Summer Saison, brewed 5/15/05: This was a break-through Saison, one where I started slowly figured out that spicing was largely unnecessary and that specialty malts should be seriously subdued if present at all, a philosophy that subsequent reading of the aforementioned Farmhouse Ales helped crystallize. This one has a little wheat and biscuit, but is otherwise just pilsner malt and simple, subtle, English and Styrian hops, built along the basic parameters of Saison Dupont (in terms of gravity and IBU). White Labs 565 did its job, something I later learned it would not always do, producing an aromatically vivid beer that is also bone-dry (1.003). Visually stunning and beautifully preserved, with some earthy complexity and a surprisingly full palate, this one gets a classy send-off into the great beerafter.

Then there's "Recalitrant" Saison, brewed 6/30/06: So called because 565 decided to mail it in and quit fermenting at 1011. This was just never a good Saison because it was not dry enough.
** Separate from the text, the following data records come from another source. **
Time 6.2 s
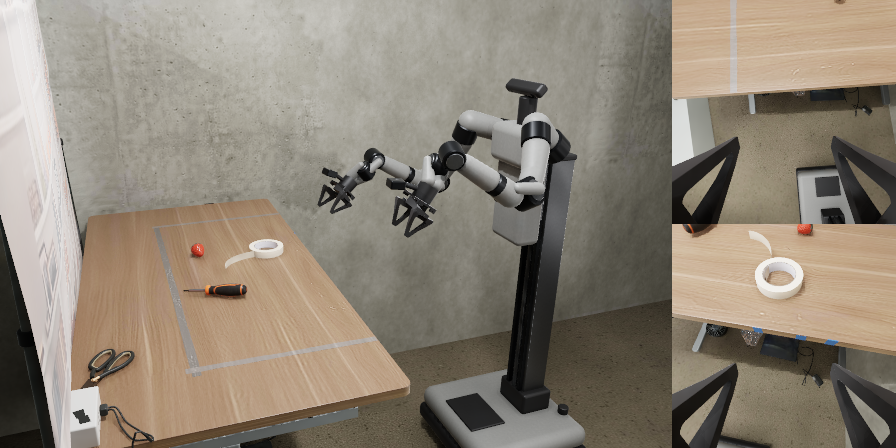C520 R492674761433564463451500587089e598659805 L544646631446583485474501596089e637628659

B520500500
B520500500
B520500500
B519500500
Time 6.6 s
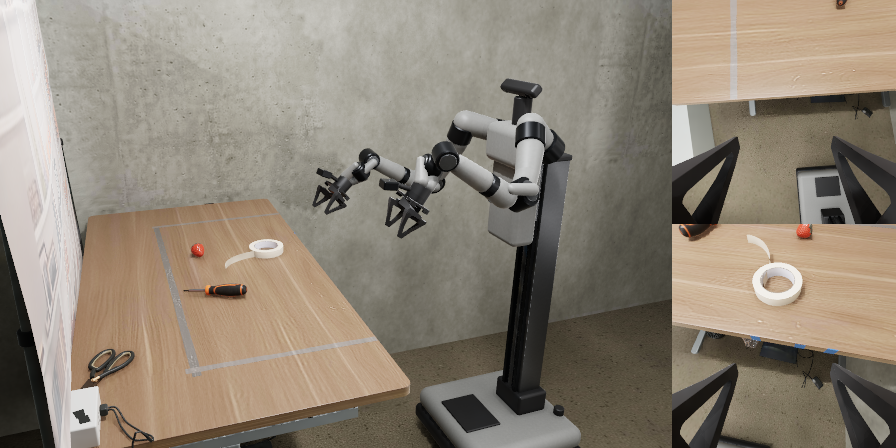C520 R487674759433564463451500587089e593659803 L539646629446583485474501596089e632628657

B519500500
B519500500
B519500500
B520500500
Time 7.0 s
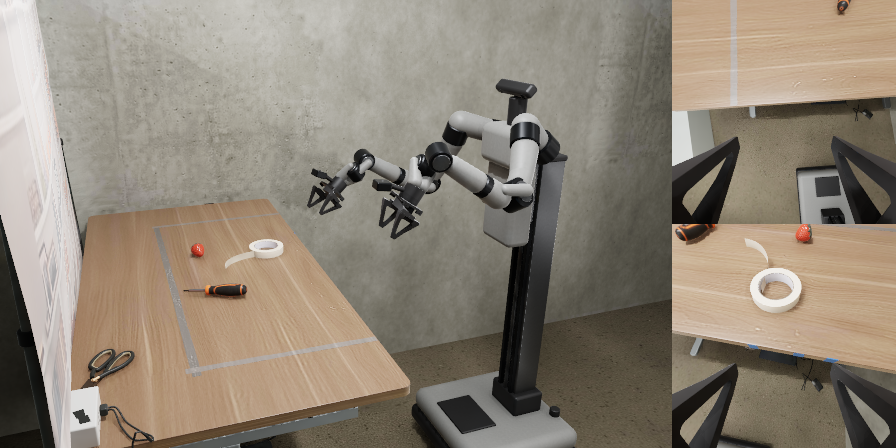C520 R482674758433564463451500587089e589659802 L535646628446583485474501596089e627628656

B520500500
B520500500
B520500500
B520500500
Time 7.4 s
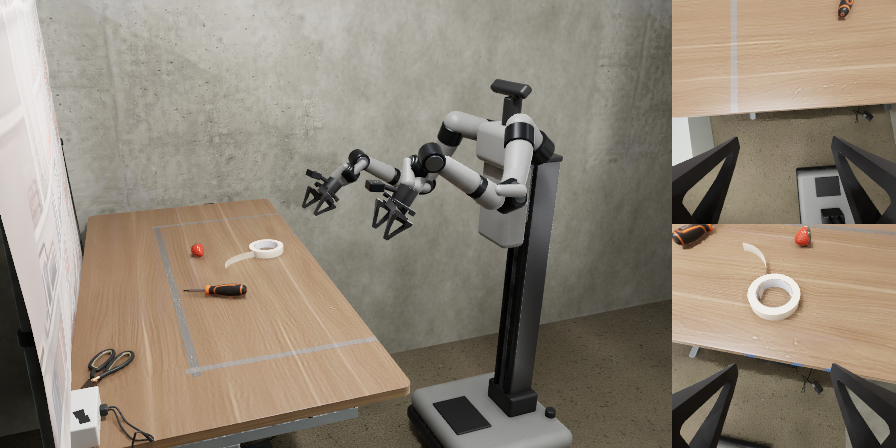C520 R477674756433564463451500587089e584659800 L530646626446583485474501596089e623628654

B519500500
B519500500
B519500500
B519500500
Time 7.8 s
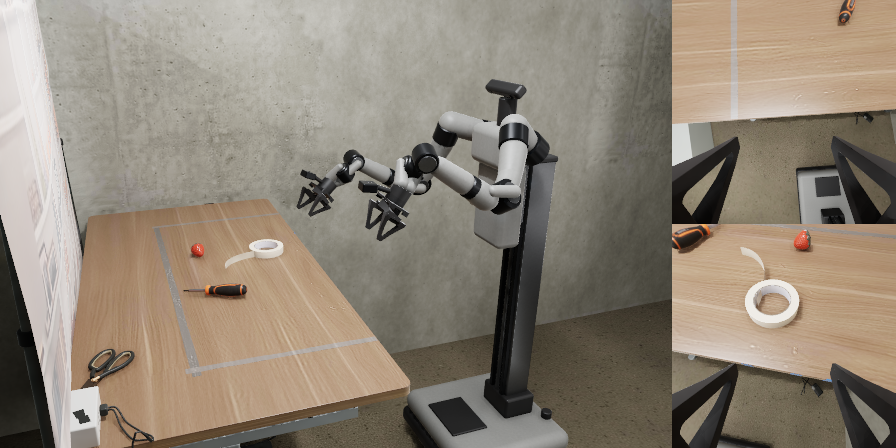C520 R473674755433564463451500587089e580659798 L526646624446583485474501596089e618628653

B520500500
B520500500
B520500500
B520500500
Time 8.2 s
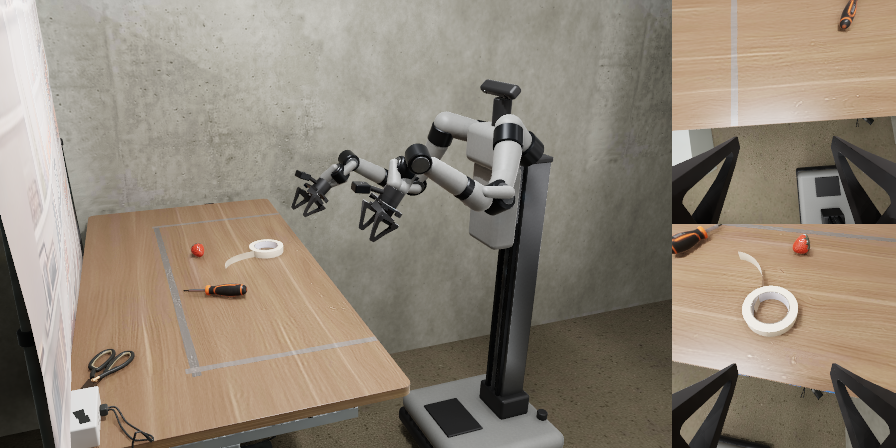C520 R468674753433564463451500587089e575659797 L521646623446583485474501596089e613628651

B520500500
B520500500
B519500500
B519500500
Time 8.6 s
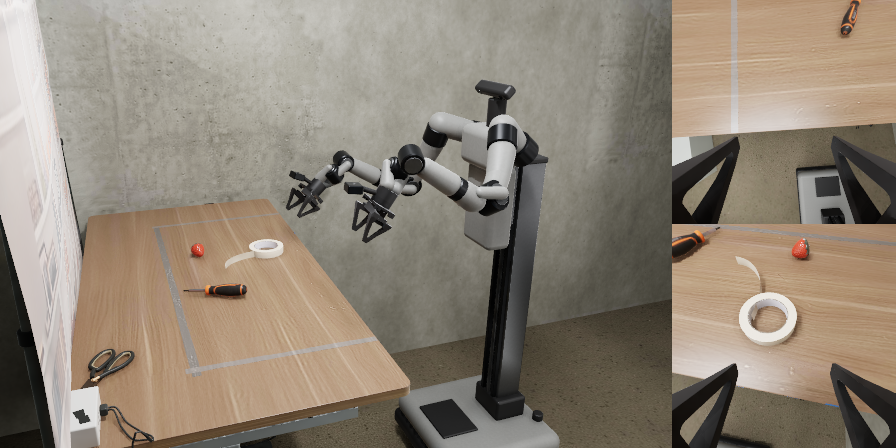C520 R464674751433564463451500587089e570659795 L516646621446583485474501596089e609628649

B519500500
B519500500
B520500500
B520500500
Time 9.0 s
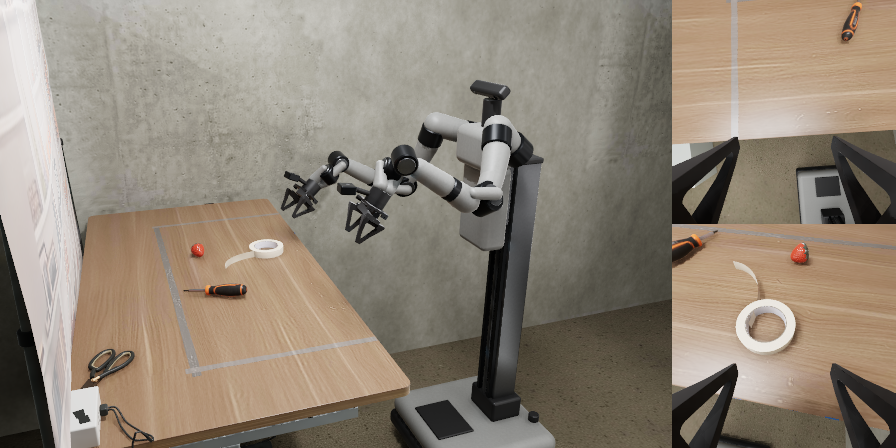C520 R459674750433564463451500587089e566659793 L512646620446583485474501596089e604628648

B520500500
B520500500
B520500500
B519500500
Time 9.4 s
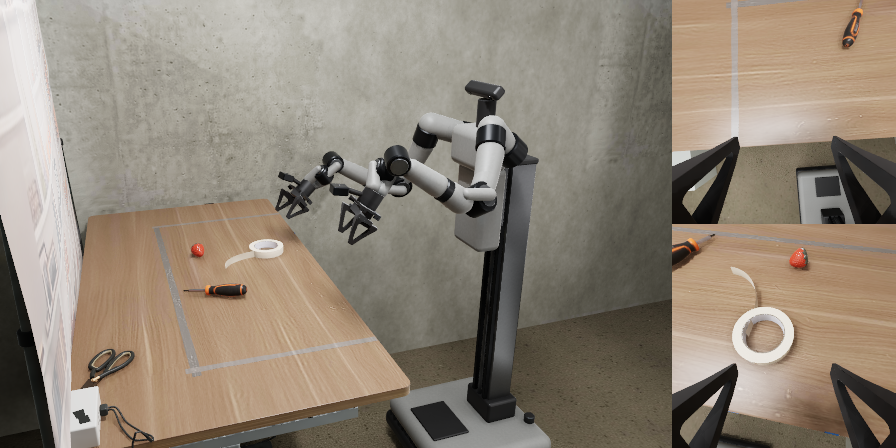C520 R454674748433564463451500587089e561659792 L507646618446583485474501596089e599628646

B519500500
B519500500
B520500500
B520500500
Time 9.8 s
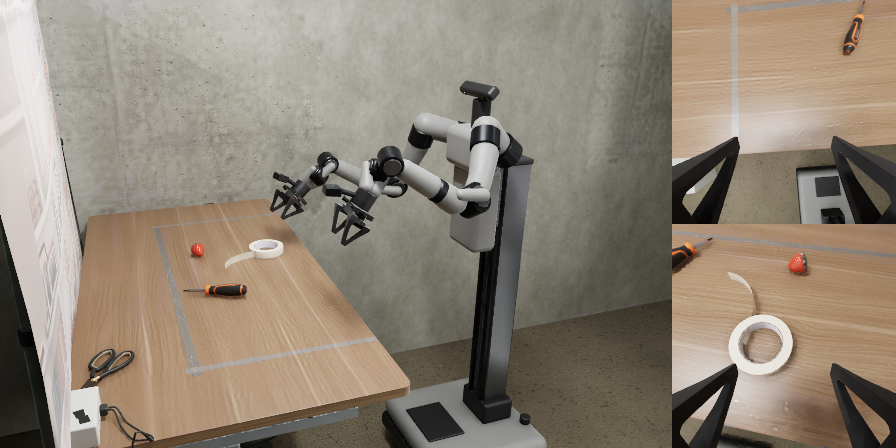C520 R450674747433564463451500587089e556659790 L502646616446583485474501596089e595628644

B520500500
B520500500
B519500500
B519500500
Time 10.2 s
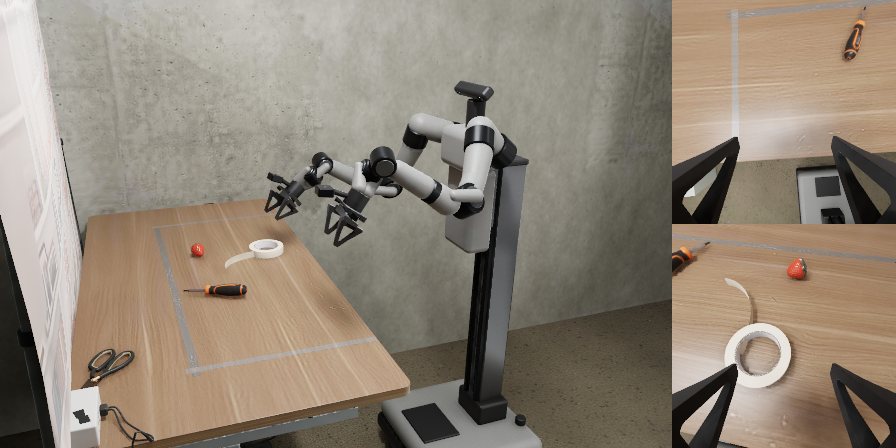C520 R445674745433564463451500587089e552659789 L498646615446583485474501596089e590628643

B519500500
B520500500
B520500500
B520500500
It hit a sweet spot at one point where it was alright, but it was never anywhere great. As a fitting send-off I think the last bottle was contaminated. Mildly tart. So-so aromatics. Good riddance. All hail French Saison, the strain that has rescued us from such attenuative vagaries.

Finally, Take Two Tripel, brewed 4/11/06: At one point, this was a virtual dead-ringer for Westmalle Tripel. It's beginning to be over the hill and I should probably look for excuses to share the last 5 bottles or so in the near future. 18 to 24 months ago it was dry but full-bodied, estery, complex. Now, it's very interesting but fading: Winey, slender bodied, drifting toward cidery.

Note to self: Locate any corked bottles of the above (there's one or two somewhere) and drink 'em up.